Palette in CSS with custom properties: full example

:root {
  /* Primary color */
  --hue-primary: 250;
  --chroma-primary: 0.20;

  --primary-100: oklch(0.95 calc(var(--chroma-primary) * 0.3) var(--hue-primary));
  --primary-300: oklch(0.80 calc(var(--chroma-primary) * 0.6) var(--hue-primary));
  --primary-500: oklch(0.60 var(--chroma-primary) var(--hue-primary));
  --primary-700: oklch(0.40 var(--chroma-primary) var(--hue-primary));
  --primary-900: oklch(0.25 calc(var(--chroma-primary) * 0.8) var(--hue-primary));

  /* Just change --hue-primary to get a whole new theme */
}

Change a single value — --hue-primary — and the entire palette regenerates in a perceptually balanced way. Try doing that with HSL.

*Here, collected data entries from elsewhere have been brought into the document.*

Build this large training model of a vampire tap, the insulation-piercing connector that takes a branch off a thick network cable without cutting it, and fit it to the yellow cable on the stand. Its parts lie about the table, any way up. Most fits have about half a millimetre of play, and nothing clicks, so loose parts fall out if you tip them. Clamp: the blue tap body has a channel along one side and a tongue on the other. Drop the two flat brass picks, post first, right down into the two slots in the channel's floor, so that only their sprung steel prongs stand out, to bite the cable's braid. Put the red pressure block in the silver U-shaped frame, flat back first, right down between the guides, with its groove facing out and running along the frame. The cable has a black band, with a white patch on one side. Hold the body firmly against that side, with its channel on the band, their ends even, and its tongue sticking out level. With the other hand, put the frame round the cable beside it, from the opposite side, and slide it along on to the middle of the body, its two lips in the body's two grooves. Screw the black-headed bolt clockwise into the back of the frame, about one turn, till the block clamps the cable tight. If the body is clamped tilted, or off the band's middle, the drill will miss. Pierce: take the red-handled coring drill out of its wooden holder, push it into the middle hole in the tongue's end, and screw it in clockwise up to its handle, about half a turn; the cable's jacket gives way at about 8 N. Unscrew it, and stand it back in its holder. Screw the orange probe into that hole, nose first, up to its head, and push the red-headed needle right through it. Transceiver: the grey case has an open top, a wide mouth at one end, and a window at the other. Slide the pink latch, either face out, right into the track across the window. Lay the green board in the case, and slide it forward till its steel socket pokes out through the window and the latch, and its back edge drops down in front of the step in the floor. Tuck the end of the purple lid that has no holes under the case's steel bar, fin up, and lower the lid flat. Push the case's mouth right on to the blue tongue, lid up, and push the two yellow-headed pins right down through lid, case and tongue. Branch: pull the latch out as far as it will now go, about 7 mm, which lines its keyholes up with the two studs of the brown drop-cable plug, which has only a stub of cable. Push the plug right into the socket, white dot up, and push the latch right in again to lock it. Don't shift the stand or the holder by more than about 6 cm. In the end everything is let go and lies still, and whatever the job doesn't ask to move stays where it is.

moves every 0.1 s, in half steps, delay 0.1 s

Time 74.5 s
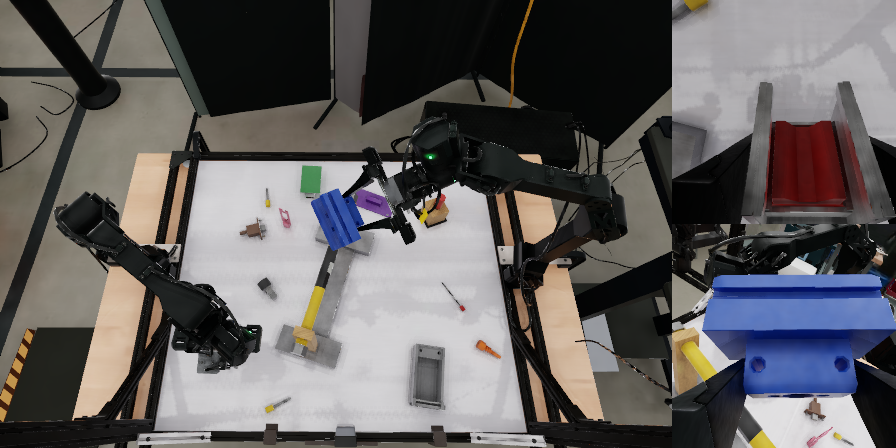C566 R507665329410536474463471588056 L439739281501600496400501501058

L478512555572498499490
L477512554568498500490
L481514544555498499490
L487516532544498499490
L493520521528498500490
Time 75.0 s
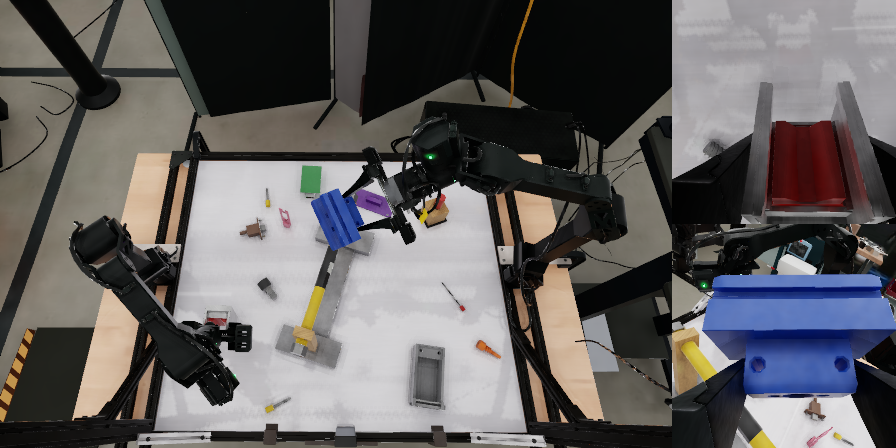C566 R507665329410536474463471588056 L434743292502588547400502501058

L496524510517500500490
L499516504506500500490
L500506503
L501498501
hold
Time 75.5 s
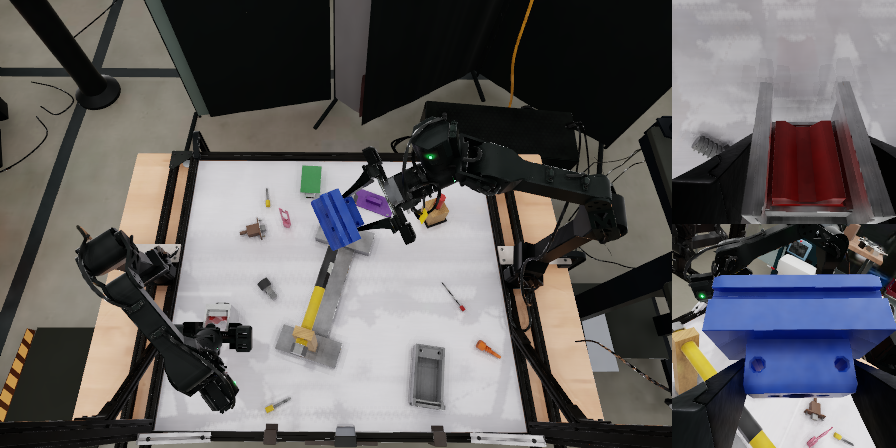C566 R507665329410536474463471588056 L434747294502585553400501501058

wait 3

OKLCH for accessibility and contrast

OKLCH’s perceptually uniform lightness has a direct impact on accessibility. When building text/background combinations, you can use the difference in L as a reliable estimate of perceived contrast.

A practical rule of thumb:

/* High contrast: L difference ≥ 0.5 */
.text-on-dark-background {
  background: oklch(0.20 0.05 250); /* L = 0.20 */
  color:      oklch(0.95 0.02 250); /* L = 0.95 — difference: 0.75 ✅ */
}

/* Insufficient contrast: L difference < 0.3 */
.warning {
  background: oklch(0.50 0.15 250); /* L = 0.50 */
  color:      oklch(0.65 0.15 250); /* L = 0.65 — difference: 0.15 ⚠️ */
}

This doesn’t replace formal WCAG verification, but it gives a far more reliable gut check than HSL for eyeballing contrast while designing.


Current browser support

OKLCH is natively supported in all modern browsers, no prefixes required:

Current global coverage exceeds 93% of users. For legacy browsers still in circulation, the recommended strategy is an explicit fallback:

.element {
  /* Fallback for legacy browsers */
  color: hsl(220, 70%, 55%);

  /* OKLCH for modern browsers */
  color: oklch(0.55 0.18 250);
}

Or with @supports for more complex logic:

@supports (color: oklch(0 0 0)) {
  :root {
    --primary: oklch(0.55 0.18 250);
  }
}

@supports not (color: oklch(0 0 0)) {
  :root {
    --primary: hsl(220, 70%, 55%);
  }
}

If you use PostCSS, the postcss-oklab-function plugin automatically converts oklch() into compatible values at build time — zero compromises in the source code, maximum compatibility in production.


Tools and resources

Editors and pickers

Libraries and integrations

Further reading


Conclusion

OKLCH isn’t just a more modern syntax for writing colors in CSS. It’s a paradigm shift in how you think about color when designing an interface.

With RGB you reasoned in physical channels. With HSL you reasoned in hue and lightness — but that lightness was unreliable. With OKLCH you finally reason in terms of how color is perceived: consistent palettes without manual tweaking, predictable contrast, design systems that scale by changing a single value.

Browser support is now mature, the tools are excellent, and integration with the modern CSS ecosystem (variables, calc(), Tailwind) is native.

If you’re building something today, there’s no real reason not to start with OKLCH.